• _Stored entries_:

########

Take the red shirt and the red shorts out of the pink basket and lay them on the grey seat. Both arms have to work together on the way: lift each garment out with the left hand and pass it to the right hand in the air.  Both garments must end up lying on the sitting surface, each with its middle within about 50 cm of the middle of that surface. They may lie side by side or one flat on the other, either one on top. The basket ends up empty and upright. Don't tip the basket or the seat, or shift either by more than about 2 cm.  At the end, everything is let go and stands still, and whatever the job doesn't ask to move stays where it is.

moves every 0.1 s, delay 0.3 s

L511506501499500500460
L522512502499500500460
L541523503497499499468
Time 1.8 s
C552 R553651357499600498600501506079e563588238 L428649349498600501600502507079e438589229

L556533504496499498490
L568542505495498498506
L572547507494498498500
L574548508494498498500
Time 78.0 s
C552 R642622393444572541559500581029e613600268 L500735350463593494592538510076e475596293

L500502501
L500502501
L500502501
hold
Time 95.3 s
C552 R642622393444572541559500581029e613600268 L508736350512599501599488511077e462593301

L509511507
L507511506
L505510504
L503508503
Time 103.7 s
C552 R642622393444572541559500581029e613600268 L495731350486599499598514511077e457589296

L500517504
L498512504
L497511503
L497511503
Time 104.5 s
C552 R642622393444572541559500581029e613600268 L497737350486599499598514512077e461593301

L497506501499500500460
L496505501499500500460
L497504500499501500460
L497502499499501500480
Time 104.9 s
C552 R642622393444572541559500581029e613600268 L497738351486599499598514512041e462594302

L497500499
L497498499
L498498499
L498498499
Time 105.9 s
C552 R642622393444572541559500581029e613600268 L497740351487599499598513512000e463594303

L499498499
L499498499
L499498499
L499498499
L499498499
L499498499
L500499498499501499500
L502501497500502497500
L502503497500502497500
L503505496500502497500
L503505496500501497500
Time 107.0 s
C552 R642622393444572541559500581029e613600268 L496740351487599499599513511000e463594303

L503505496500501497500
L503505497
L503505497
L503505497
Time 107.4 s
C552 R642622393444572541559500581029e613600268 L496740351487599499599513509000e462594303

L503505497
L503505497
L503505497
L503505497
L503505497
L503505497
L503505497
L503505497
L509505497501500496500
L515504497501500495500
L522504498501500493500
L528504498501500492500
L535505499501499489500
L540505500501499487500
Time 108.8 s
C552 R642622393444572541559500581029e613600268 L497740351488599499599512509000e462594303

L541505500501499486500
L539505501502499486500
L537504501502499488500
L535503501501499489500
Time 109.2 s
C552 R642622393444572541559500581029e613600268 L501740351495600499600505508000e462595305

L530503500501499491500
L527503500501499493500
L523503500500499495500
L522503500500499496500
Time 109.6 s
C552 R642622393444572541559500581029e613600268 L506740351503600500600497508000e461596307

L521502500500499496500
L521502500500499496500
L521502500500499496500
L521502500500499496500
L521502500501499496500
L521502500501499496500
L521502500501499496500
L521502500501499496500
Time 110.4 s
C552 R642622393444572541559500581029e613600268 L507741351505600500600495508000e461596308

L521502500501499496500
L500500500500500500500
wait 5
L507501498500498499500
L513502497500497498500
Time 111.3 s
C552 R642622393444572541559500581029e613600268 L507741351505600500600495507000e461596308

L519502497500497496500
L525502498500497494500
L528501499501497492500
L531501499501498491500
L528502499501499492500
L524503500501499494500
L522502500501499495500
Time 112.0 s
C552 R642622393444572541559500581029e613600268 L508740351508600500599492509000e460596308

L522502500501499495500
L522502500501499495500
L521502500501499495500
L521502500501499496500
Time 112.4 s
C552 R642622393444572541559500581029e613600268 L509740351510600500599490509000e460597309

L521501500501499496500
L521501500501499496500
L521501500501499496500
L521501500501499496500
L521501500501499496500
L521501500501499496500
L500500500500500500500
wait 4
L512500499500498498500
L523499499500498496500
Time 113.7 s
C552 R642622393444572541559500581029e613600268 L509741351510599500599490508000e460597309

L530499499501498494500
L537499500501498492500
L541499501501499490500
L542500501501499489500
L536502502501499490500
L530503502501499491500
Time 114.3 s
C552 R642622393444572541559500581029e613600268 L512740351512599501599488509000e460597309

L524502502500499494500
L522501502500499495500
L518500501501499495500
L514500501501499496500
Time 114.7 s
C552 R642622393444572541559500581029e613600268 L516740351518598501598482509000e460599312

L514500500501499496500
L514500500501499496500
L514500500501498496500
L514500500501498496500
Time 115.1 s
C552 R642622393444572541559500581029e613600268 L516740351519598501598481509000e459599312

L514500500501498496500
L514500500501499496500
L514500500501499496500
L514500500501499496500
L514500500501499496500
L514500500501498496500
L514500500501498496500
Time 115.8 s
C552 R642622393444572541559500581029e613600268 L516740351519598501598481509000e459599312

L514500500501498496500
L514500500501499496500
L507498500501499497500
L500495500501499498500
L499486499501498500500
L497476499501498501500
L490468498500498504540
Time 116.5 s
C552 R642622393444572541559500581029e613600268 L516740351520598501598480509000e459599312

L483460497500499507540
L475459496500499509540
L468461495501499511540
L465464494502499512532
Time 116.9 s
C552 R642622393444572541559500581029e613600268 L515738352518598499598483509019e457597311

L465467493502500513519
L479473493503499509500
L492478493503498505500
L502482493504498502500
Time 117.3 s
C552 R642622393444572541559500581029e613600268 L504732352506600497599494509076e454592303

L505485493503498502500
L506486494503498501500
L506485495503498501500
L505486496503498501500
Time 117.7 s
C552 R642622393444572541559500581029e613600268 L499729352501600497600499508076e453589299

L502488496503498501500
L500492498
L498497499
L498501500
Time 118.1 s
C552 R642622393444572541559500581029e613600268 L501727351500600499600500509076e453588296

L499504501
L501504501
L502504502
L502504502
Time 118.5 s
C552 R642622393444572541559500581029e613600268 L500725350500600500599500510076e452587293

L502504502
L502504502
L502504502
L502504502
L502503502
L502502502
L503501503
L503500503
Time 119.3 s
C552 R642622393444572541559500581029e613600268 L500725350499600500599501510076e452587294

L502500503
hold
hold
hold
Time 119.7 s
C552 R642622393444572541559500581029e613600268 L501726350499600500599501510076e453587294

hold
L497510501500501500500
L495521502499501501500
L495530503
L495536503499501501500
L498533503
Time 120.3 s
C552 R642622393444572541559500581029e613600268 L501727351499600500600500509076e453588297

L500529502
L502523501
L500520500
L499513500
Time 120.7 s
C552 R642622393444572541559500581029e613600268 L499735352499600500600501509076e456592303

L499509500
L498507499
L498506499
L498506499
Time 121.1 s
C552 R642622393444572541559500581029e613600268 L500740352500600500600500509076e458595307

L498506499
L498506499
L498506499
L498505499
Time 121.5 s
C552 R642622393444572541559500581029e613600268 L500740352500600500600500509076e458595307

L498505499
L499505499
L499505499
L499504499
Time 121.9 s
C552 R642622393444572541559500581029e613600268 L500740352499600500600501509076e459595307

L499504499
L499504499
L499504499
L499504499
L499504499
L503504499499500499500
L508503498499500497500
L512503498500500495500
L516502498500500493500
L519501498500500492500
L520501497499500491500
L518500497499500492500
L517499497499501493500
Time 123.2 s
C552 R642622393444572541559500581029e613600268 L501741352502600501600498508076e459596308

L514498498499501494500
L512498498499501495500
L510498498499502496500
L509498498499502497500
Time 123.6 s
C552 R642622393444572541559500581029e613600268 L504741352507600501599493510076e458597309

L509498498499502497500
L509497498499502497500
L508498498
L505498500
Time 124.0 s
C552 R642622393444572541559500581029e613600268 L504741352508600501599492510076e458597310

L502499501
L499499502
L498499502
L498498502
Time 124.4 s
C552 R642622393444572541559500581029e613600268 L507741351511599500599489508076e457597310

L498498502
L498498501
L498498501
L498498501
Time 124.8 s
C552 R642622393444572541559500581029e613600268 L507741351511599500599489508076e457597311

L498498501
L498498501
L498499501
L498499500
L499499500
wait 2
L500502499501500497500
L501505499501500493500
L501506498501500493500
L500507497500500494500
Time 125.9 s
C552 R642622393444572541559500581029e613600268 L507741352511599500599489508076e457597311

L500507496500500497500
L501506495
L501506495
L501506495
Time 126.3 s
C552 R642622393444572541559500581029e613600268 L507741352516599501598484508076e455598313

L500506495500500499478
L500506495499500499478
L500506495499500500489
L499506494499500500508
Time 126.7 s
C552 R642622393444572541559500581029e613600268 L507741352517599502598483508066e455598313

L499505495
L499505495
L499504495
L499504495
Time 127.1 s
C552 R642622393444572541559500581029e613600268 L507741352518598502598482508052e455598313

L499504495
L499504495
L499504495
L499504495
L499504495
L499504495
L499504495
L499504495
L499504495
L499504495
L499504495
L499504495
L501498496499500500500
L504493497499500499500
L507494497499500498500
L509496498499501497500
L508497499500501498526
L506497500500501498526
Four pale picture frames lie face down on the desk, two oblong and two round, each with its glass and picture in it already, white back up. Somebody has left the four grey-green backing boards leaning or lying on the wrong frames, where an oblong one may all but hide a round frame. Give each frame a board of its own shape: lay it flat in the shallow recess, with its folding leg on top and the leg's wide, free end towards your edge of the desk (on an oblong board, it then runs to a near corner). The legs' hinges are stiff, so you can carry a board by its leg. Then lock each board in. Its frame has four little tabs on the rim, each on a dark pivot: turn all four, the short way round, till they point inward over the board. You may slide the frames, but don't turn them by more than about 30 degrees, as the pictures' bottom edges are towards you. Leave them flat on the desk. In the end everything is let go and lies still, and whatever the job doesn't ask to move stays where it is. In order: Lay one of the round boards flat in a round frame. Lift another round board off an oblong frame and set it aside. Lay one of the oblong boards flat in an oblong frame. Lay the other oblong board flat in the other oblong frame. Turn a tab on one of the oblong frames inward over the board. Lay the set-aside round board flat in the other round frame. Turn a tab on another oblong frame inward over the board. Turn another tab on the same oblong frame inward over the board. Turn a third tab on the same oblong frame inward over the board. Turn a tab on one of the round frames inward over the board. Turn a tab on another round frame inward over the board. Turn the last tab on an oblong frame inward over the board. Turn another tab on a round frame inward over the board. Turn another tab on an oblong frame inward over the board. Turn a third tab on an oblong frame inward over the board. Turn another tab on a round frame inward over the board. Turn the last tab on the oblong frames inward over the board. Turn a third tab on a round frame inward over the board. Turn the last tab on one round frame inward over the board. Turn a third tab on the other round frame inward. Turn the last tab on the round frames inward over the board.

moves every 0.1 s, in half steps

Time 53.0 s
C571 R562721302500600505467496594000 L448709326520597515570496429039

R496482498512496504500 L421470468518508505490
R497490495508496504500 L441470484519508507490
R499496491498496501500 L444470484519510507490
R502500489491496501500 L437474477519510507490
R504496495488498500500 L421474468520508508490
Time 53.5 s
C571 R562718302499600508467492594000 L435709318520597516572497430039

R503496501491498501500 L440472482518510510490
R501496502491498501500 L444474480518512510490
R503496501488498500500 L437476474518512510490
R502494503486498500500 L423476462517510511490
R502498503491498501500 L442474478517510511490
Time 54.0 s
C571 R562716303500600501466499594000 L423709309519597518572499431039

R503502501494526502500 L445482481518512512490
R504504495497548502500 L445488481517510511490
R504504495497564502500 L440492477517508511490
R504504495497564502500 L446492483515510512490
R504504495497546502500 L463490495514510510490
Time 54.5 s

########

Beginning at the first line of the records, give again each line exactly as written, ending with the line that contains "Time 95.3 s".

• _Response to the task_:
Take the red shirt and the red shorts out of the pink basket and lay them on the grey seat. Both arms have to work together on the way: lift each garment out with the left hand and pass it to the right hand in the air.  Both garments must end up lying on the sitting surface, each with its middle within about 50 cm of the middle of that surface. They may lie side by side or one flat on the other, either one on top. The basket ends up empty and upright. Don't tip the basket or the seat, or shift either by more than about 2 cm.  At the end, everything is let go and stands still, and whatever the job doesn't ask to move stays where it is.

moves every 0.1 s, delay 0.3 s

L511506501499500500460
L522512502499500500460
L541523503497499499468
Time 1.8 s
C552 R553651357499600498600501506079e563588238 L428649349498600501600502507079e438589229

L556533504496499498490
L568542505495498498506
L572547507494498498500
L574548508494498498500
Time 78.0 s
C552 R642622393444572541559500581029e613600268 L500735350463593494592538510076e475596293

L500502501
L500502501
L500502501
hold
Time 95.3 s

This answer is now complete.